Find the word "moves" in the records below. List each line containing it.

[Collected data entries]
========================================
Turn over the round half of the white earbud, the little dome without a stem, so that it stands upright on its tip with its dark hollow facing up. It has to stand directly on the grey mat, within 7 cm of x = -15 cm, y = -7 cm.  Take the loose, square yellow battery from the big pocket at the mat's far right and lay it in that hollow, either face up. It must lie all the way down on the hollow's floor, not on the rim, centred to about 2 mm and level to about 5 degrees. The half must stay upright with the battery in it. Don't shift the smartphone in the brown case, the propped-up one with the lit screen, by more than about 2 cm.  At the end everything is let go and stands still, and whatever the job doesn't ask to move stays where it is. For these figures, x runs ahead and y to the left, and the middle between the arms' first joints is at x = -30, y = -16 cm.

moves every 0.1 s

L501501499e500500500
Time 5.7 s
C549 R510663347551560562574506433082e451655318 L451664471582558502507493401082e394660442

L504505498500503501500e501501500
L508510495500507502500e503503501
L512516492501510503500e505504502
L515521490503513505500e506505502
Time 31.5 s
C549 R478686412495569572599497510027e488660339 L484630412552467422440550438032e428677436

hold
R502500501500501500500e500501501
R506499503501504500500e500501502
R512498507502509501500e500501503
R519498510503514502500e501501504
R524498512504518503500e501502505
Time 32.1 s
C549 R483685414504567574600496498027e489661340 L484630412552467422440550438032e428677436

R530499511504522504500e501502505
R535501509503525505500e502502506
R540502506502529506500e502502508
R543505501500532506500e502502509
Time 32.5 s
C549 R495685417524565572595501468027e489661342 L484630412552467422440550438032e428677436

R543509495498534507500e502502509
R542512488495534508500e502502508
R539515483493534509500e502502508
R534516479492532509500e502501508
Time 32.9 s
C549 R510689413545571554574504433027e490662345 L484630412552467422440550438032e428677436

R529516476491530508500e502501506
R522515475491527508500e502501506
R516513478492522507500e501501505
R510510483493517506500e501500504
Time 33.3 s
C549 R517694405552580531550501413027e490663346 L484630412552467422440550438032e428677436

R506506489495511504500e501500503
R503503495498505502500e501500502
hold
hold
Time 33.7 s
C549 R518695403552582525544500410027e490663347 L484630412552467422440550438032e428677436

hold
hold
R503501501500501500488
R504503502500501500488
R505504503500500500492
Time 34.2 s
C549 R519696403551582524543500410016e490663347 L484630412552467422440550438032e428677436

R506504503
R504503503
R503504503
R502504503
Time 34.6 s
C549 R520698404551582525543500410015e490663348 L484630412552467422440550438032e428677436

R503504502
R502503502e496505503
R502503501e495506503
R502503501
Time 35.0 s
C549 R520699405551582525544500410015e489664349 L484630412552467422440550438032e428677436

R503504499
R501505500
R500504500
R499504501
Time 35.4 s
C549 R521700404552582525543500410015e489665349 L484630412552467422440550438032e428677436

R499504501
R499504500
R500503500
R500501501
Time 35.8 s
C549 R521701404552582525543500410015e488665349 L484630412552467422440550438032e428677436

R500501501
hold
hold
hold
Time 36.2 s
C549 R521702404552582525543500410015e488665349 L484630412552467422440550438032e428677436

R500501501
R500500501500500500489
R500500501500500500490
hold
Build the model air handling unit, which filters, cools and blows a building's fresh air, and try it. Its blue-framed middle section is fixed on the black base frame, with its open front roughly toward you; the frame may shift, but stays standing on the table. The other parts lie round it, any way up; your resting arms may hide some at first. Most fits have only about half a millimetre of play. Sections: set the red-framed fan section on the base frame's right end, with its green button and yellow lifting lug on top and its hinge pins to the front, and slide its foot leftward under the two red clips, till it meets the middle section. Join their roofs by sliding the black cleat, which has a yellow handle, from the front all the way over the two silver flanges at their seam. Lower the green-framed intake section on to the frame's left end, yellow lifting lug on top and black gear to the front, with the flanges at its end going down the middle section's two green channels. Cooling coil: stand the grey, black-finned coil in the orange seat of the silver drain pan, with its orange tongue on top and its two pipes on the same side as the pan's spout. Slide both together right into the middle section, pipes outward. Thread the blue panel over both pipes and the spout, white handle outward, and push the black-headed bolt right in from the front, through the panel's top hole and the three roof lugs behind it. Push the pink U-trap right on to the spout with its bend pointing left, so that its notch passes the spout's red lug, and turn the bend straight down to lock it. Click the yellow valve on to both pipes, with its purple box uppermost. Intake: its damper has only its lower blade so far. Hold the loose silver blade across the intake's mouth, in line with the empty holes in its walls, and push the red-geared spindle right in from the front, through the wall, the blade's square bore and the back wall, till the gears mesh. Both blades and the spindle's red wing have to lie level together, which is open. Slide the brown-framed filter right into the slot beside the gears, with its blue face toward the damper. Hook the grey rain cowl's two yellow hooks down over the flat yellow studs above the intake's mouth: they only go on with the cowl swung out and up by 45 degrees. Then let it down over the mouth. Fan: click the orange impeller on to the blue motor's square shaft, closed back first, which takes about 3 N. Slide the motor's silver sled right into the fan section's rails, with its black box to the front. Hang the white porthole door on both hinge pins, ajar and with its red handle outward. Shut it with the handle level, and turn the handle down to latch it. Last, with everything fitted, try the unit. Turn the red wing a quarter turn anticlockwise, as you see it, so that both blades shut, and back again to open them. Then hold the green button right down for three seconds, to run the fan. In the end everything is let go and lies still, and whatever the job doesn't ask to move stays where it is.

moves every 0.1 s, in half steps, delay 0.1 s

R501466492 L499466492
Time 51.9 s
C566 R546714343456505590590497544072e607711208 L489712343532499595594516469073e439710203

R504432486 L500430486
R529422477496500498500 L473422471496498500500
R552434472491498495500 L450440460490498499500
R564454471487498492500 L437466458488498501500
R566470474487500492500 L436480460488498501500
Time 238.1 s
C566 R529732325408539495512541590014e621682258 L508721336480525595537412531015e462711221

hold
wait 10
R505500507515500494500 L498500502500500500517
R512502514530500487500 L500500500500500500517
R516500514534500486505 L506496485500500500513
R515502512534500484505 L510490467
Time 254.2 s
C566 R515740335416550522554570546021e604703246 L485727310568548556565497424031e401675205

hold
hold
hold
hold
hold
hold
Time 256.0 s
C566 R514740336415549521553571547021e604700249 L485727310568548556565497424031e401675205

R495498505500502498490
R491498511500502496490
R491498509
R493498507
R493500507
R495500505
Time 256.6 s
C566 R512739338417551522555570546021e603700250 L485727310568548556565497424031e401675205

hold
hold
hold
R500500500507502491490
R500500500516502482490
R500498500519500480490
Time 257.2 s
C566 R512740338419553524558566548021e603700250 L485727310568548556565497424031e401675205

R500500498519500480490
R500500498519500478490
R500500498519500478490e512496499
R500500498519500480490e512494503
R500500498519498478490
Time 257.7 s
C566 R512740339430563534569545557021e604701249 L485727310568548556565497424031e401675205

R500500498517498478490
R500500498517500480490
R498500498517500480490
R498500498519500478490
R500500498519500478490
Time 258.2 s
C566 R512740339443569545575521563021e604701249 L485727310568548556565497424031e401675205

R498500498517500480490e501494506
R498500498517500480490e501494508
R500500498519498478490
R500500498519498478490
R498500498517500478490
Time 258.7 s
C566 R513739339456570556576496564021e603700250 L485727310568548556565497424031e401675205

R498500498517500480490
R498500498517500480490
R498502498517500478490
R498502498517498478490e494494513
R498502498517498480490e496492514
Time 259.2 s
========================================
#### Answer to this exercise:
moves every 0.1 s
moves every 0.1 s, in half steps, delay 0.1 s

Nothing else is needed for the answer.